Stromm cut the link. A few seconds later, the same light on van Droi’s vox-board started flashing again. He hit the toggle. “Sir?”
“Sorry about that, van Droi,” said Stromm. “Just got word from our scouts. I’ll let you judge for yourself whether it’s good or bad. He’s reporting a massive dust storm up ahead. Point your magnoculars a few degrees east of our current heading. You can just about make it out.”
“It’s going to hit?”
“Soon, apparently. It’s moving fast. If we cut south-east we can probably escape the worst of it, but—”
“But it’ll put us within easy striking range of the orks at our back, sir. By the blasted Eye!”
“You said it, lieutenant. I’m not about to order our lads into a battle we won’t survive without a damned good reason. I say we head straight into the storm. Take our chances. If anything, it might serve to cover our tracks. We might actually lose the bastards. What do you say?”
It’s a ballsy move, thought van Droi. There’s plenty that could go wrong. On the other hand…
“The machine-spirits aren’t going to like it, sir,” he said. “I’d put money on mechanical failures. Any estimates on how long th
e storm will last? We won’t be able to see a damned thing while we’re in there. If we move at all, it’ll have to be very slowly.”
“There’s no way to say how long, van Droi,” voxed Stromm. “The environmental summaries the Mechanicus issued during warp transit painted a pretty bleak picture. Some storms last a few hours, others last days, even weeks.”
“That’s one hell of a gamble, sir.”
“Are you much of a gambling man, lieutenant?”
“I guess I am today,” said van Droi.
“That’s what I thought. Let’s roll the dice and hope for the best. And may the Emperor’s luck be with us. Stromm out.”
CHAPTER ELEVEN
Colonel Stromm ordered his column to a complete stop as it was hit by the fringes of the coming dust storm. Visibility had dropped to about fifty metres already.
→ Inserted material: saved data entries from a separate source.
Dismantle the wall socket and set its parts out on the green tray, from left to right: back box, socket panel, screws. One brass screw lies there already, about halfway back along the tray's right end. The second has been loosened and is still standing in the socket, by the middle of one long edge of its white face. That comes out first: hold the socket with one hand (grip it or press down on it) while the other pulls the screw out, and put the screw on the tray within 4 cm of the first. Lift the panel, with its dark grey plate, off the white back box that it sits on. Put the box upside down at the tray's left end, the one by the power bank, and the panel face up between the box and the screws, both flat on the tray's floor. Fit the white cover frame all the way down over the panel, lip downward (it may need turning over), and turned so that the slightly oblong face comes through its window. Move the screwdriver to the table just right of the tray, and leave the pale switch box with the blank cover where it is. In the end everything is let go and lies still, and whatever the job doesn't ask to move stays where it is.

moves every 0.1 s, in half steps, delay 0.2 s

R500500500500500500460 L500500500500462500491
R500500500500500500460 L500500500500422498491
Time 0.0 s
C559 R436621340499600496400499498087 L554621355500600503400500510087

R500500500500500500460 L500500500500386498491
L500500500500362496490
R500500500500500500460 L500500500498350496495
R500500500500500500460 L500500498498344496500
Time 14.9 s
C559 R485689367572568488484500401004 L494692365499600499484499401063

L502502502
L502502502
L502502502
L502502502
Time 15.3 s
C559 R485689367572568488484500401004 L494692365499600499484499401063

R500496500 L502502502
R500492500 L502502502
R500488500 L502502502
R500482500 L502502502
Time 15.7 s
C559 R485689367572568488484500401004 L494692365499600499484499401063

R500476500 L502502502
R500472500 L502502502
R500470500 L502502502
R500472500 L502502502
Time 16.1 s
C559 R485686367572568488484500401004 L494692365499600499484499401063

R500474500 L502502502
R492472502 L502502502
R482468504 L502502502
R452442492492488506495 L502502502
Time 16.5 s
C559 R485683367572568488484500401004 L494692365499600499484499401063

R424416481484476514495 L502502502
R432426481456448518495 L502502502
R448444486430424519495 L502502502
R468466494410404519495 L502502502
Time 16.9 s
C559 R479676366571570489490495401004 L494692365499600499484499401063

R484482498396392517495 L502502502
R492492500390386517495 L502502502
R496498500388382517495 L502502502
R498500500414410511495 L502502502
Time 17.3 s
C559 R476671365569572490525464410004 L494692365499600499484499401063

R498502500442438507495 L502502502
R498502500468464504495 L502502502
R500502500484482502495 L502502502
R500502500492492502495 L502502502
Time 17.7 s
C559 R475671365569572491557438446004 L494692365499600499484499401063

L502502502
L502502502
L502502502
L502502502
The air around the Imperial machines was dark with veils of gusting sand, and the wind howled, rocking the vehicles on their suspension. The sky was gone from view. On the colonel’s orders, anxious men emerged from hatches and cabin doors with their faces goggled and masked, their bodies covered as much as possible against the stinging assault of the hard red grains.
Their voices didn’t travel far. Words already muffled by rebreather masks were snatched away by the rising storm. Van Droi was forced to shout at the top of his voice. “Hurry it up. I want all the tanks chained together before it gets any worse out here. Come on. Only a few minutes left. Work faster.”